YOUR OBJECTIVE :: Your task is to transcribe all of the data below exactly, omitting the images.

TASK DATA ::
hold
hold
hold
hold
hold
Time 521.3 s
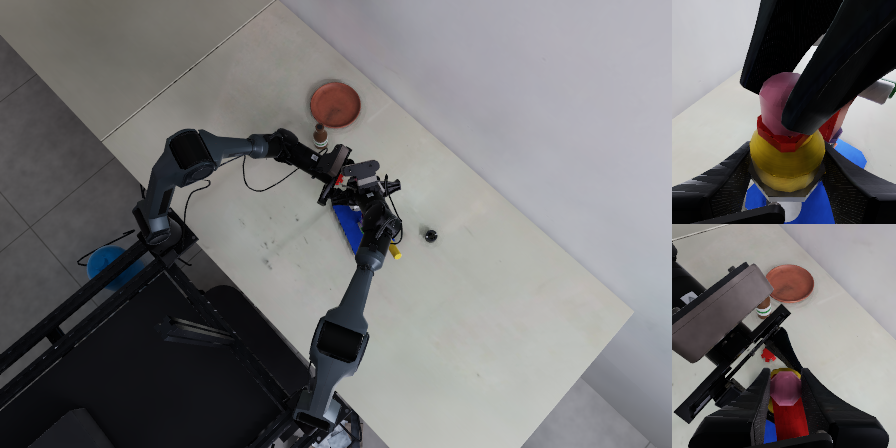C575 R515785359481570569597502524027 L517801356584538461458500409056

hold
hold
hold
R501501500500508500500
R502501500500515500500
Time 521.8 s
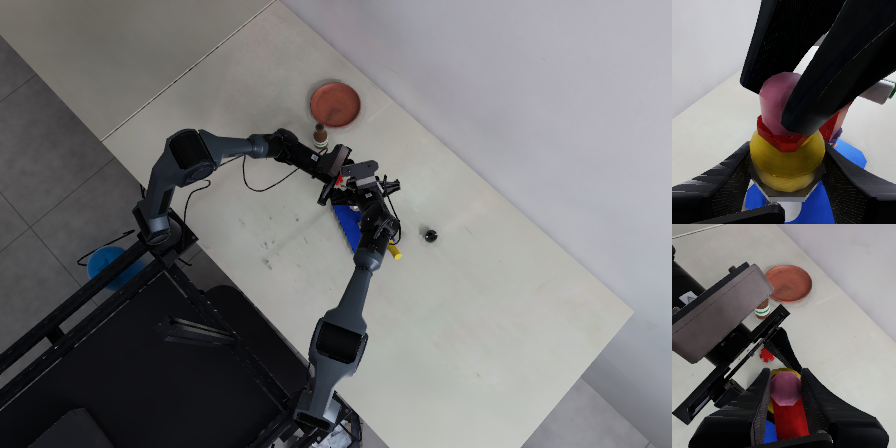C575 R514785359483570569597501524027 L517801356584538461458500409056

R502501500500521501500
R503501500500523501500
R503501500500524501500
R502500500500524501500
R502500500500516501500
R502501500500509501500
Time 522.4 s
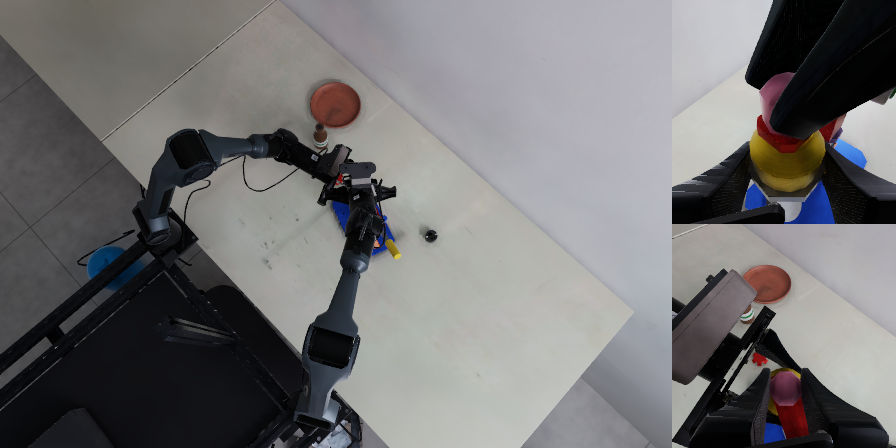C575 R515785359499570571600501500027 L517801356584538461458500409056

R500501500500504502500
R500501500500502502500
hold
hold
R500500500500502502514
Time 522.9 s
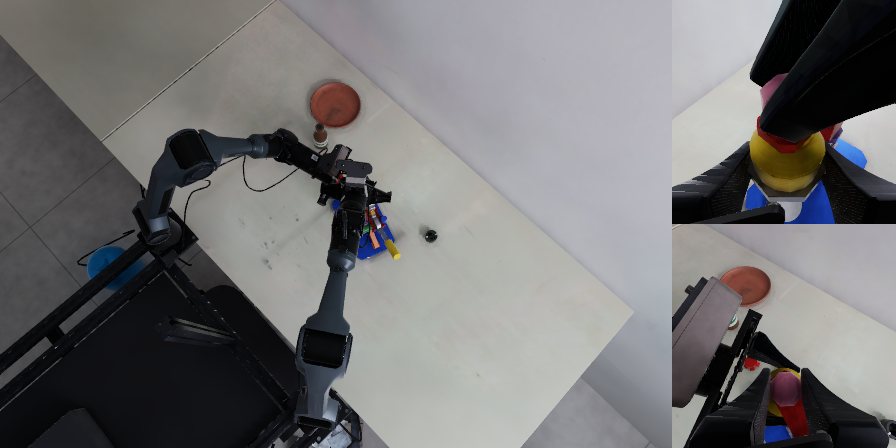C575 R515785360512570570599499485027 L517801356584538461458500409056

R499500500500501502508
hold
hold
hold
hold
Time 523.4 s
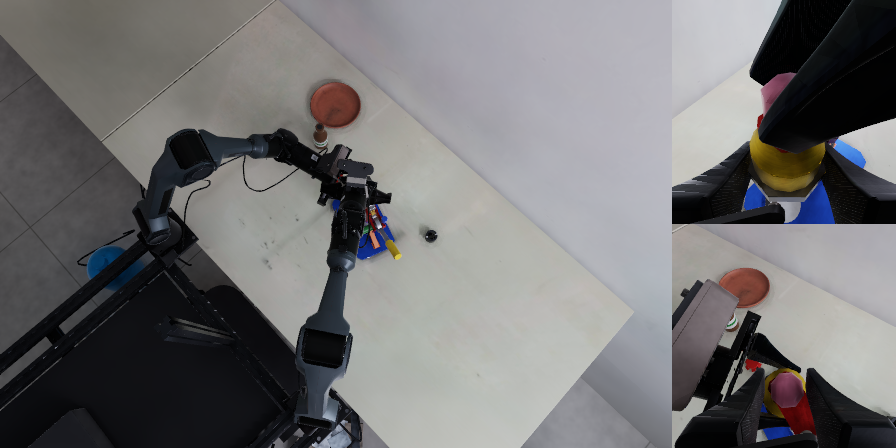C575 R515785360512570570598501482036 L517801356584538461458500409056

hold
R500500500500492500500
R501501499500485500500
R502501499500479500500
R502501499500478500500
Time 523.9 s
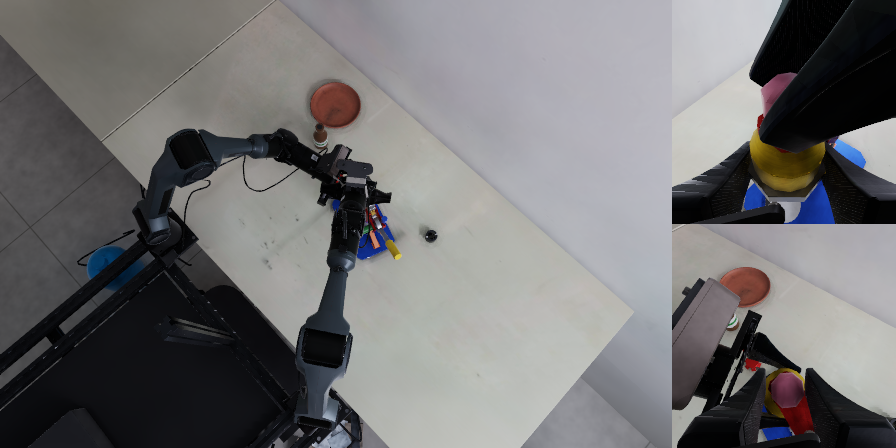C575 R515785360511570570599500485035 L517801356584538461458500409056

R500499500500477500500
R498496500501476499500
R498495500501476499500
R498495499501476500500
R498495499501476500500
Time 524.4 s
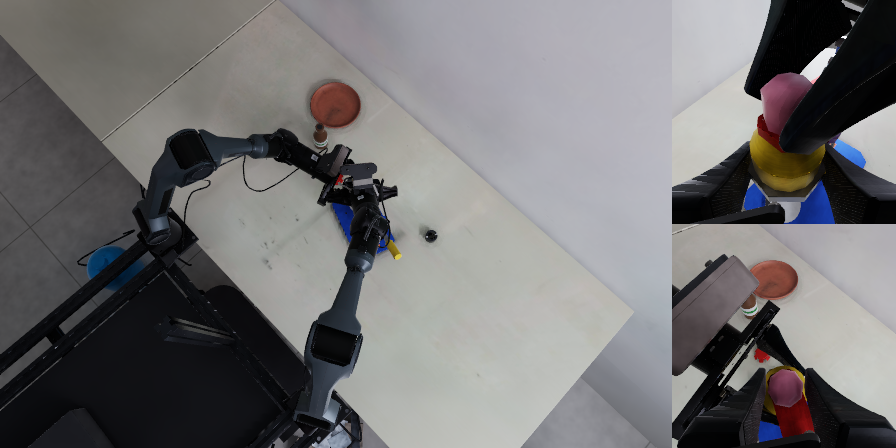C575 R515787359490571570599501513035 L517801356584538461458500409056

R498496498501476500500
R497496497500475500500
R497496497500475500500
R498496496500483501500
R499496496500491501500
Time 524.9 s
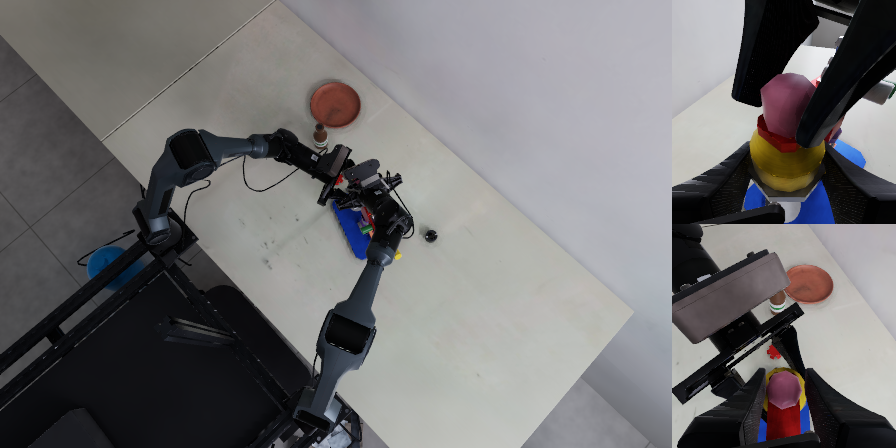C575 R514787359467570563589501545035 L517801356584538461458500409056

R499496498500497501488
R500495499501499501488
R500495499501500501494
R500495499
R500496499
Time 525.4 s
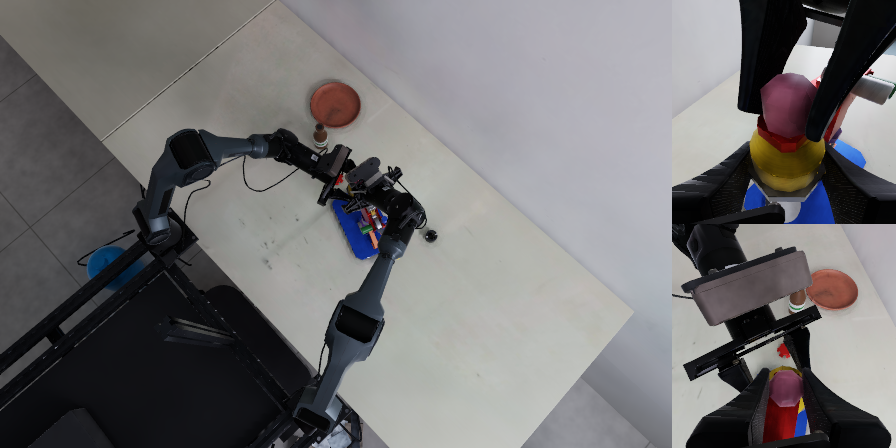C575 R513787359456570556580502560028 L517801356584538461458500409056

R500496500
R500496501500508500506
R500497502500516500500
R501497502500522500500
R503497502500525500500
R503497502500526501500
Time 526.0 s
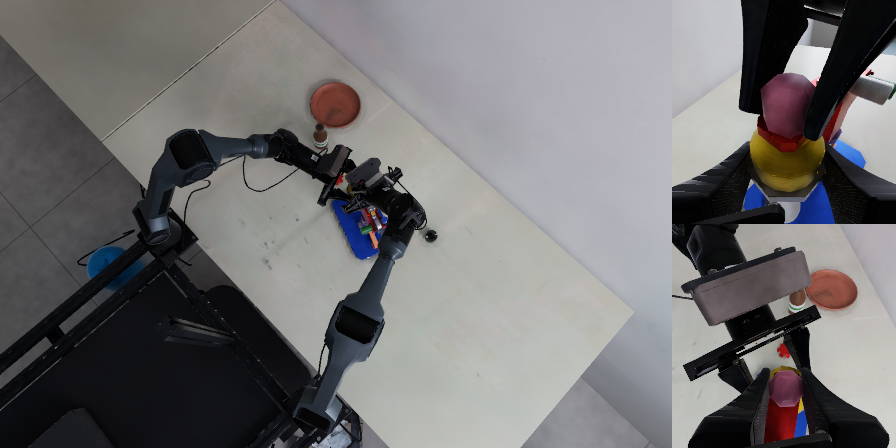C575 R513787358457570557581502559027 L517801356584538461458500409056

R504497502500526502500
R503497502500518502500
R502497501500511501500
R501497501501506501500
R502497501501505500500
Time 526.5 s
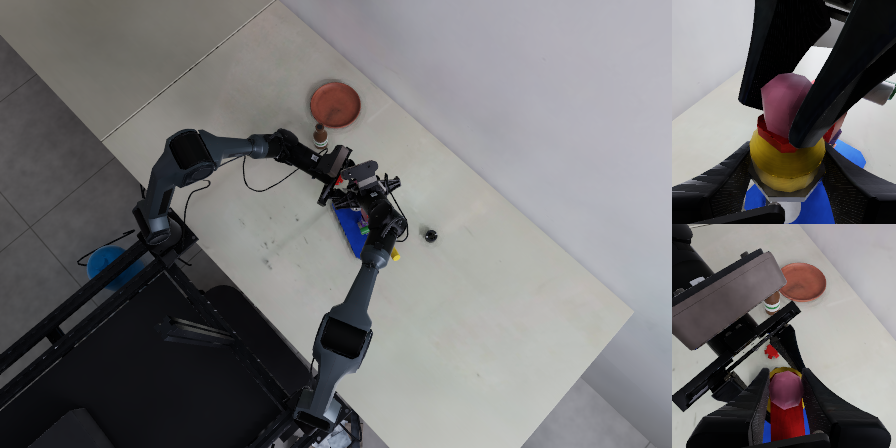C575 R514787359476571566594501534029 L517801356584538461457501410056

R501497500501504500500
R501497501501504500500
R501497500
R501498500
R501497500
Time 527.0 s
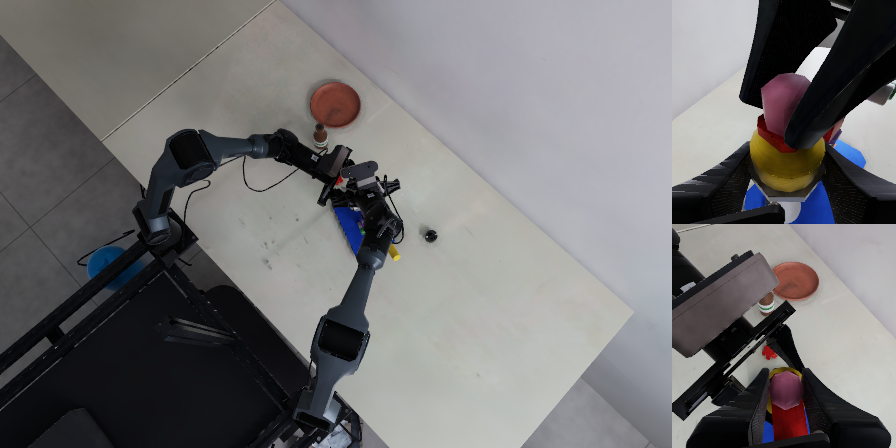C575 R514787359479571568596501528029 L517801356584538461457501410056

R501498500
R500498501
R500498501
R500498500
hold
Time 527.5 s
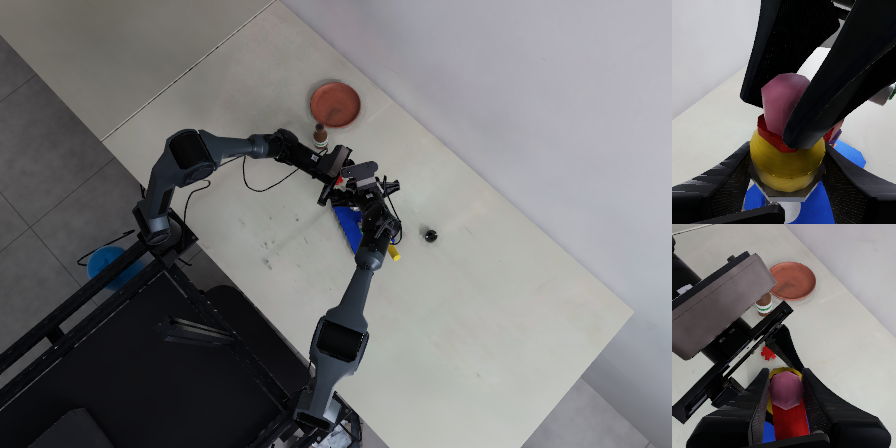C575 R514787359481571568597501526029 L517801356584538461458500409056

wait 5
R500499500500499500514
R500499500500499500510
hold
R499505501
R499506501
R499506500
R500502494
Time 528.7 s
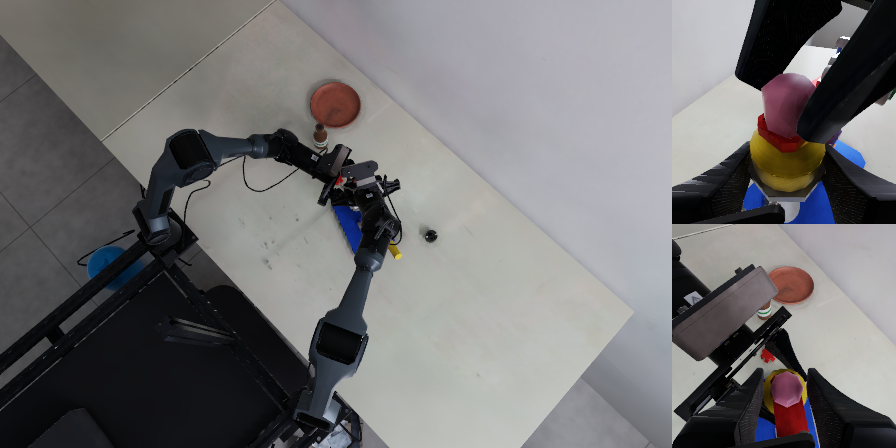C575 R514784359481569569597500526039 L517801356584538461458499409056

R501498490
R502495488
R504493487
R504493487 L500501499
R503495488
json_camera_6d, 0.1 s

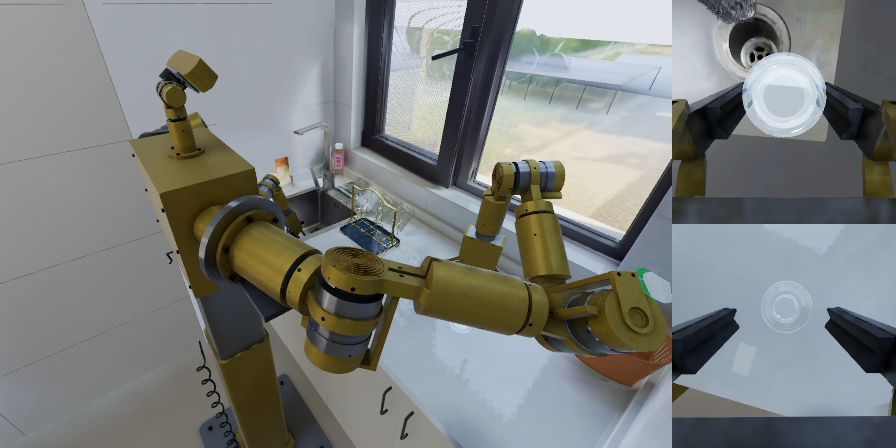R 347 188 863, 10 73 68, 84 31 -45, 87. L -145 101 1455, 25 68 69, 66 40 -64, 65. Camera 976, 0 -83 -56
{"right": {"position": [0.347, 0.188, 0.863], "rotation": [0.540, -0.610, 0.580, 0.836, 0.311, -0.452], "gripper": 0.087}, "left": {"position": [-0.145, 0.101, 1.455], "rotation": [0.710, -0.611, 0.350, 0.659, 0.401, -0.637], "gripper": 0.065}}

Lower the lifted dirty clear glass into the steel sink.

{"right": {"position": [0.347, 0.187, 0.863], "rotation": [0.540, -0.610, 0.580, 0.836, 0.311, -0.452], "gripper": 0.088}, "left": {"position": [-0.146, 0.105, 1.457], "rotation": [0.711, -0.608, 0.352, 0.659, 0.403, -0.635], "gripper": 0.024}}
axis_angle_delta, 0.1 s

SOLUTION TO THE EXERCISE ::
hold
hold
hold
hold
hold
Time 521.3 s
C575 R515785359481570569597502524027 L517801356584538461458500409056

hold
hold
hold
R501501500500508500500
R502501500500515500500
Time 521.8 s
C575 R514785359483570569597501524027 L517801356584538461458500409056

R502501500500521501500
R503501500500523501500
R503501500500524501500
R502500500500524501500
R502500500500516501500
R502501500500509501500
Time 522.4 s
C575 R515785359499570571600501500027 L517801356584538461458500409056

R500501500500504502500
R500501500500502502500
hold
hold
R500500500500502502514
Time 522.9 s
C575 R515785360512570570599499485027 L517801356584538461458500409056

R499500500500501502508
hold
hold
hold
hold
Time 523.4 s
C575 R515785360512570570598501482036 L517801356584538461458500409056

hold
R500500500500492500500
R501501499500485500500
R502501499500479500500
R502501499500478500500
Time 523.9 s
C575 R515785360511570570599500485035 L517801356584538461458500409056

R500499500500477500500
R498496500501476499500
R498495500501476499500
R498495499501476500500
R498495499501476500500
Time 524.4 s
C575 R515787359490571570599501513035 L517801356584538461458500409056

R498496498501476500500
R497496497500475500500
R497496497500475500500
R498496496500483501500
R499496496500491501500
Time 524.9 s
C575 R514787359467570563589501545035 L517801356584538461458500409056

R499496498500497501488
R500495499501499501488
R500495499501500501494
R500495499
R500496499
Time 525.4 s
C575 R513787359456570556580502560028 L517801356584538461458500409056

R500496500
R500496501500508500506
R500497502500516500500
R501497502500522500500
R503497502500525500500
R503497502500526501500
Time 526.0 s
C575 R513787358457570557581502559027 L517801356584538461458500409056

R504497502500526502500
R503497502500518502500
R502497501500511501500
R501497501501506501500
R502497501501505500500
Time 526.5 s
C575 R514787359476571566594501534029 L517801356584538461457501410056

R501497500501504500500
R501497501501504500500
R501497500
R501498500
R501497500
Time 527.0 s
C575 R514787359479571568596501528029 L517801356584538461457501410056

R501498500
R500498501
R500498501
R500498500
hold
Time 527.5 s
C575 R514787359481571568597501526029 L517801356584538461458500409056

wait 5
R500499500500499500514
R500499500500499500510
hold
R499505501
R499506501
R499506500
R500502494
Time 528.7 s
C575 R514784359481569569597500526039 L517801356584538461458499409056

R501498490
R502495488
R504493487
R504493487 L500501499
R503495488
json_camera_6d, 0.1 s

R 347 188 863, 10 73 68, 84 31 -45, 87. L -145 101 1455, 25 68 69, 66 40 -64, 65. Camera 976, 0 -83 -56
{"right": {"position": [0.347, 0.188, 0.863], "rotation": [0.540, -0.610, 0.580, 0.836, 0.311, -0.452], "gripper": 0.087}, "left": {"position": [-0.145, 0.101, 1.455], "rotation": [0.710, -0.611, 0.350, 0.659, 0.401, -0.637], "gripper": 0.065}}

Lower the lifted dirty clear glass into the steel sink.

{"right": {"position": [0.347, 0.187, 0.863], "rotation": [0.540, -0.610, 0.580, 0.836, 0.311, -0.452], "gripper": 0.088}, "left": {"position": [-0.146, 0.105, 1.457], "rotation": [0.711, -0.608, 0.352, 0.659, 0.403, -0.635], "gripper": 0.024}}
axis_angle_delta, 0.1 s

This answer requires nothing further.